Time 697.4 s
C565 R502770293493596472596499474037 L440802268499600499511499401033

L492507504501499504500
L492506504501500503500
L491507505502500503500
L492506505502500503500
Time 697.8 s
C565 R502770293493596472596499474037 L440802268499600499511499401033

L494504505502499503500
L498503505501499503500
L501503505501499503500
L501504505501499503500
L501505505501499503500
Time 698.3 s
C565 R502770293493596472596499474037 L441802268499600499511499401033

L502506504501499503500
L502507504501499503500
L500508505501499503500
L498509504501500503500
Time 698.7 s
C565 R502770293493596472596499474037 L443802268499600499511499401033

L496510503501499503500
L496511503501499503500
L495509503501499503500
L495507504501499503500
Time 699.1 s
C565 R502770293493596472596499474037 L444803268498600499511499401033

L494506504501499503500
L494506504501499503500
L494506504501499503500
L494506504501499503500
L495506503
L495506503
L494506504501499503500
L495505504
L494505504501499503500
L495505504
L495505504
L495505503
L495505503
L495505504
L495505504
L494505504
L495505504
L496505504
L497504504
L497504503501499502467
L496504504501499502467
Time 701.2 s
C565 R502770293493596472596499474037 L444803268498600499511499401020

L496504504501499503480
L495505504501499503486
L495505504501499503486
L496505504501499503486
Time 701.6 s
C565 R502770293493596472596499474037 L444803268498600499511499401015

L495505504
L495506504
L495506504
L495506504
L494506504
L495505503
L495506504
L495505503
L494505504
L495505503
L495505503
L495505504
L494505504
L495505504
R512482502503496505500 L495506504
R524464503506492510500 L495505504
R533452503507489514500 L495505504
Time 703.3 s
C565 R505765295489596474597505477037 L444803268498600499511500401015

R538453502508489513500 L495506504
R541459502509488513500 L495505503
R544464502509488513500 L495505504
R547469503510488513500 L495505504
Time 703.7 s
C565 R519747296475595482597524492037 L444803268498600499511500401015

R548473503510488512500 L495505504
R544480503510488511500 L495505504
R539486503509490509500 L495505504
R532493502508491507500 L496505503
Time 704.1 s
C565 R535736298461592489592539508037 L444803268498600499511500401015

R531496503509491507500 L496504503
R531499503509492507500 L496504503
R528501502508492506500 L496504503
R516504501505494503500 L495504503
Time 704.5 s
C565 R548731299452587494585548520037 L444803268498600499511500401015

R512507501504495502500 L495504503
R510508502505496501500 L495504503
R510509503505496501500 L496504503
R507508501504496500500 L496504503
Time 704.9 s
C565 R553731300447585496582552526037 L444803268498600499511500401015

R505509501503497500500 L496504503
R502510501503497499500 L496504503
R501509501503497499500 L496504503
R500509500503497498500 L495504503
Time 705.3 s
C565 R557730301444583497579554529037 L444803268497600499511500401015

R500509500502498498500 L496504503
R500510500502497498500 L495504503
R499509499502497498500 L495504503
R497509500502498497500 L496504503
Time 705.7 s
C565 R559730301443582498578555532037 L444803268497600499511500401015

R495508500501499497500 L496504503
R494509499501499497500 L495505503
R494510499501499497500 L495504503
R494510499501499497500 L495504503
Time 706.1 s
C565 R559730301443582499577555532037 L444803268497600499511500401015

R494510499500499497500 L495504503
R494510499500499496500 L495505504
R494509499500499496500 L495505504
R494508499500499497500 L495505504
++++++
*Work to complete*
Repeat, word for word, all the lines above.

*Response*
Time 697.4 s
C565 R502770293493596472596499474037 L440802268499600499511499401033

L492507504501499504500
L492506504501500503500
L491507505502500503500
L492506505502500503500
Time 697.8 s
C565 R502770293493596472596499474037 L440802268499600499511499401033

L494504505502499503500
L498503505501499503500
L501503505501499503500
L501504505501499503500
L501505505501499503500
Time 698.3 s
C565 R502770293493596472596499474037 L441802268499600499511499401033

L502506504501499503500
L502507504501499503500
L500508505501499503500
L498509504501500503500
Time 698.7 s
C565 R502770293493596472596499474037 L443802268499600499511499401033

L496510503501499503500
L496511503501499503500
L495509503501499503500
L495507504501499503500
Time 699.1 s
C565 R502770293493596472596499474037 L444803268498600499511499401033

L494506504501499503500
L494506504501499503500
L494506504501499503500
L494506504501499503500
L495506503
L495506503
L494506504501499503500
L495505504
L494505504501499503500
L495505504
L495505504
L495505503
L495505503
L495505504
L495505504
L494505504
L495505504
L496505504
L497504504
L497504503501499502467
L496504504501499502467
Time 701.2 s
C565 R502770293493596472596499474037 L444803268498600499511499401020

L496504504501499503480
L495505504501499503486
L495505504501499503486
L496505504501499503486
Time 701.6 s
C565 R502770293493596472596499474037 L444803268498600499511499401015

L495505504
L495506504
L495506504
L495506504
L494506504
L495505503
L495506504
L495505503
L494505504
L495505503
L495505503
L495505504
L494505504
L495505504
R512482502503496505500 L495506504
R524464503506492510500 L495505504
R533452503507489514500 L495505504
Time 703.3 s
C565 R505765295489596474597505477037 L444803268498600499511500401015

R538453502508489513500 L495506504
R541459502509488513500 L495505503
R544464502509488513500 L495505504
R547469503510488513500 L495505504
Time 703.7 s
C565 R519747296475595482597524492037 L444803268498600499511500401015

R548473503510488512500 L495505504
R544480503510488511500 L495505504
R539486503509490509500 L495505504
R532493502508491507500 L496505503
Time 704.1 s
C565 R535736298461592489592539508037 L444803268498600499511500401015

R531496503509491507500 L496504503
R531499503509492507500 L496504503
R528501502508492506500 L496504503
R516504501505494503500 L495504503
Time 704.5 s
C565 R548731299452587494585548520037 L444803268498600499511500401015

R512507501504495502500 L495504503
R510508502505496501500 L495504503
R510509503505496501500 L496504503
R507508501504496500500 L496504503
Time 704.9 s
C565 R553731300447585496582552526037 L444803268498600499511500401015

R505509501503497500500 L496504503
R502510501503497499500 L496504503
R501509501503497499500 L496504503
R500509500503497498500 L495504503
Time 705.3 s
C565 R557730301444583497579554529037 L444803268497600499511500401015

R500509500502498498500 L496504503
R500510500502497498500 L495504503
R499509499502497498500 L495504503
R497509500502498497500 L496504503
Time 705.7 s
C565 R559730301443582498578555532037 L444803268497600499511500401015

R495508500501499497500 L496504503
R494509499501499497500 L495505503
R494510499501499497500 L495504503
R494510499501499497500 L495504503
Time 706.1 s
C565 R559730301443582499577555532037 L444803268497600499511500401015

R494510499500499497500 L495504503
R494510499500499496500 L495505504
R494509499500499496500 L495505504
R494508499500499497500 L495505504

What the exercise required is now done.